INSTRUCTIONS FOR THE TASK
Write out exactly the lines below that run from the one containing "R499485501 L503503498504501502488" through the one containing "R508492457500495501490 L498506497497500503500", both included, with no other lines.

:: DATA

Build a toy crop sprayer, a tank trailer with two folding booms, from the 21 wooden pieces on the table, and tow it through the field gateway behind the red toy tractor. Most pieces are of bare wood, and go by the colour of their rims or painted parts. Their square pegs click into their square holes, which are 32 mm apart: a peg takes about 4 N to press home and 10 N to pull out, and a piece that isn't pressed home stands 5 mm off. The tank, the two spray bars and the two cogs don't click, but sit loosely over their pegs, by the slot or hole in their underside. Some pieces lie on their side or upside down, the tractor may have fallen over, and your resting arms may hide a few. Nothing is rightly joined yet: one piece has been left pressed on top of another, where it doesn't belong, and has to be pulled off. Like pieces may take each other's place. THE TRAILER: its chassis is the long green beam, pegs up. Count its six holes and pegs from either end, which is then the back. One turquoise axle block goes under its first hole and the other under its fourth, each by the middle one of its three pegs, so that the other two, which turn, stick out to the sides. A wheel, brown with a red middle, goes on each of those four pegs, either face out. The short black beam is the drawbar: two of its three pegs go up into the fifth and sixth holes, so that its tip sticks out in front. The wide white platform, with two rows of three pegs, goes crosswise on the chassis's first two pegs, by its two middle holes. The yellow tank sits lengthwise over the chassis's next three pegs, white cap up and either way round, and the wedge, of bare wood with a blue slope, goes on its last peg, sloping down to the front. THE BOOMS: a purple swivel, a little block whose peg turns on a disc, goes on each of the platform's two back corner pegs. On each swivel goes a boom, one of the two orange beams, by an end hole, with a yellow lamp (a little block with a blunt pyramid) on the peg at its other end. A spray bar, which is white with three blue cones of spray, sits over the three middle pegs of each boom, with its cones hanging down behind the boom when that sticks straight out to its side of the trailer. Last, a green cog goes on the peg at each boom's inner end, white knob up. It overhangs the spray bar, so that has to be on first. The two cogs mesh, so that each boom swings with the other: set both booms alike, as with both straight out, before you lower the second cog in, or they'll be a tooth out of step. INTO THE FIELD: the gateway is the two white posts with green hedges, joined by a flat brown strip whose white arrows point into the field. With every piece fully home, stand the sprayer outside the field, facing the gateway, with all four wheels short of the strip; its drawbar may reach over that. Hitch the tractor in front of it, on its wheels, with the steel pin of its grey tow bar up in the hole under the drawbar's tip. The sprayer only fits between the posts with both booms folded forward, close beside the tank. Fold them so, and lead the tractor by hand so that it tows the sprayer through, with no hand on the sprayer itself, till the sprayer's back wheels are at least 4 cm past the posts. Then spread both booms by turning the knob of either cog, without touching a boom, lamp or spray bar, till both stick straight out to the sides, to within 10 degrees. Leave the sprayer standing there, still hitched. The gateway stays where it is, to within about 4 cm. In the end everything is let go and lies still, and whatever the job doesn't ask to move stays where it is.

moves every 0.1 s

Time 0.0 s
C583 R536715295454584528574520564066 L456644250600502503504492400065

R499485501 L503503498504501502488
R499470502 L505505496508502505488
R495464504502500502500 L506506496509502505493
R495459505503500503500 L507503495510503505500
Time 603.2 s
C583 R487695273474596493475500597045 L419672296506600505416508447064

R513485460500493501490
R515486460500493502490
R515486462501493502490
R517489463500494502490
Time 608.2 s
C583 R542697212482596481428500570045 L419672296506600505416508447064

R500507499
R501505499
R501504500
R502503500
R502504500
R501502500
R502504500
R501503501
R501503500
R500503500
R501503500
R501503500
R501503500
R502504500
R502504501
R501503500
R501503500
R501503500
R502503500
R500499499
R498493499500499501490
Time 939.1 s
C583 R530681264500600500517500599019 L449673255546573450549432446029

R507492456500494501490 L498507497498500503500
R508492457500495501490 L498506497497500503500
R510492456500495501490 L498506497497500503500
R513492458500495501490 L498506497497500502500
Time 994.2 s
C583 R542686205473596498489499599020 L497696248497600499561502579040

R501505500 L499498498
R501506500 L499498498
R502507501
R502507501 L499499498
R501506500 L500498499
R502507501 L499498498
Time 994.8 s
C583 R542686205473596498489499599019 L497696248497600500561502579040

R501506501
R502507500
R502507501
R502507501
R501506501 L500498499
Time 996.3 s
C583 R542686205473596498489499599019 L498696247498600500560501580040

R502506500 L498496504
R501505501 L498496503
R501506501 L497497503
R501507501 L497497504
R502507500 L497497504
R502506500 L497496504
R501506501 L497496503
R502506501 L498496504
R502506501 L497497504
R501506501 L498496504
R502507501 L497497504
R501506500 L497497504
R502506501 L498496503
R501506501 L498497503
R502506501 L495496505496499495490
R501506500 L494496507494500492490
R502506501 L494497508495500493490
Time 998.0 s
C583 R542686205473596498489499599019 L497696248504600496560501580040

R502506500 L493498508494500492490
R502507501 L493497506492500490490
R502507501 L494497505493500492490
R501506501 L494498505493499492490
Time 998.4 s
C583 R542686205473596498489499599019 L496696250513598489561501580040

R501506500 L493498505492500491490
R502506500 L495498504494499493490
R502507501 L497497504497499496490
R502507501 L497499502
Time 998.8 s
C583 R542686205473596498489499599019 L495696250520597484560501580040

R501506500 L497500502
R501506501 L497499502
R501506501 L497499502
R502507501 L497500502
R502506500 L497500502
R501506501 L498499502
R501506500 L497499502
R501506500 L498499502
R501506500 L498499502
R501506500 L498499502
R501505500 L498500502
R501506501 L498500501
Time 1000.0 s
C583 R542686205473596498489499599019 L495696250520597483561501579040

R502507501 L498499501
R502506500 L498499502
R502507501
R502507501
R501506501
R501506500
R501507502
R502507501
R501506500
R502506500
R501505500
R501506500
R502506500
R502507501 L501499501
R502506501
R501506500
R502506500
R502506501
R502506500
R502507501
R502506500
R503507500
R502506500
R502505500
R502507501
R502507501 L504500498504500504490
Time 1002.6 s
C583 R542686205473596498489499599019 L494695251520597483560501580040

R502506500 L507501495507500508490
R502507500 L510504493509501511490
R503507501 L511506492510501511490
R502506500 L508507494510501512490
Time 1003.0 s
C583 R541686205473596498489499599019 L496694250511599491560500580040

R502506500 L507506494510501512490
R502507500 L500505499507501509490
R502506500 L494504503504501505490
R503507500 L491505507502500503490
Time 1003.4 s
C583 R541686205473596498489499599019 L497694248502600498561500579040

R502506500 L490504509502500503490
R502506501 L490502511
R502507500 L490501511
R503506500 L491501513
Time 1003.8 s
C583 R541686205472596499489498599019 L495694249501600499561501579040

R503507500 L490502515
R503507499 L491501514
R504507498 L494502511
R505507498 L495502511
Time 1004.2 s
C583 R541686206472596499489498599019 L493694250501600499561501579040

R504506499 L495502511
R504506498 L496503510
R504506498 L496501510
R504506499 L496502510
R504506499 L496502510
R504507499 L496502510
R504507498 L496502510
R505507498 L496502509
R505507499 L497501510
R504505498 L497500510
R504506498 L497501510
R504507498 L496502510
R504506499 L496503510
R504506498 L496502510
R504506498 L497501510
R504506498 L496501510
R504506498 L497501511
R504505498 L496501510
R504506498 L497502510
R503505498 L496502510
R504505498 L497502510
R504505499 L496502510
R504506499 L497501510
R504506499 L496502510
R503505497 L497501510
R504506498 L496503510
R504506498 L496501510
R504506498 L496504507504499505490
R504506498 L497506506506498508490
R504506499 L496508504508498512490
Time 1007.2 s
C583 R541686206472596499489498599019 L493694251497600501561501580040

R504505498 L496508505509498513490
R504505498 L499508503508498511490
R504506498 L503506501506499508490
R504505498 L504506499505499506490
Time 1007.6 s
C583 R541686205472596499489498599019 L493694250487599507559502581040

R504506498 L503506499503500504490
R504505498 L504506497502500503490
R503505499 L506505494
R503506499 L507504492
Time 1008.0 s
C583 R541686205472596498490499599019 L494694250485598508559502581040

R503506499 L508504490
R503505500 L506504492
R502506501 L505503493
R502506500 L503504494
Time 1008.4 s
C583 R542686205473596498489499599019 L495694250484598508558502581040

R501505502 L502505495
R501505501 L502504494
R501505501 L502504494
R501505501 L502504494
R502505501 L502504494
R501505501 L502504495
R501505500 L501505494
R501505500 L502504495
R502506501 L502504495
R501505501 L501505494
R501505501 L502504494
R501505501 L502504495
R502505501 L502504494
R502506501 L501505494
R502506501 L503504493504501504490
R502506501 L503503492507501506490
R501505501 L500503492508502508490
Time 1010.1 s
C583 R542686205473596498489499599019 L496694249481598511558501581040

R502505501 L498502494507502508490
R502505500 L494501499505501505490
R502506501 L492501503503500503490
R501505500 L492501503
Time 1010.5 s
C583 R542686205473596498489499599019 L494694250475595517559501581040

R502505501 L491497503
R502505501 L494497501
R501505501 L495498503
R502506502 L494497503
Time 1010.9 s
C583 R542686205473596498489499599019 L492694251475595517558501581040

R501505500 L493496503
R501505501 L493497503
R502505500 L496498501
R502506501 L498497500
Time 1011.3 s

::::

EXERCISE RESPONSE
R499485501 L503503498504501502488
R499470502 L505505496508502505488
R495464504502500502500 L506506496509502505493
R495459505503500503500 L507503495510503505500
Time 603.2 s
C583 R487695273474596493475500597045 L419672296506600505416508447064

R513485460500493501490
R515486460500493502490
R515486462501493502490
R517489463500494502490
Time 608.2 s
C583 R542697212482596481428500570045 L419672296506600505416508447064

R500507499
R501505499
R501504500
R502503500
R502504500
R501502500
R502504500
R501503501
R501503500
R500503500
R501503500
R501503500
R501503500
R502504500
R502504501
R501503500
R501503500
R501503500
R502503500
R500499499
R498493499500499501490
Time 939.1 s
C583 R530681264500600500517500599019 L449673255546573450549432446029

R507492456500494501490 L498507497498500503500
R508492457500495501490 L498506497497500503500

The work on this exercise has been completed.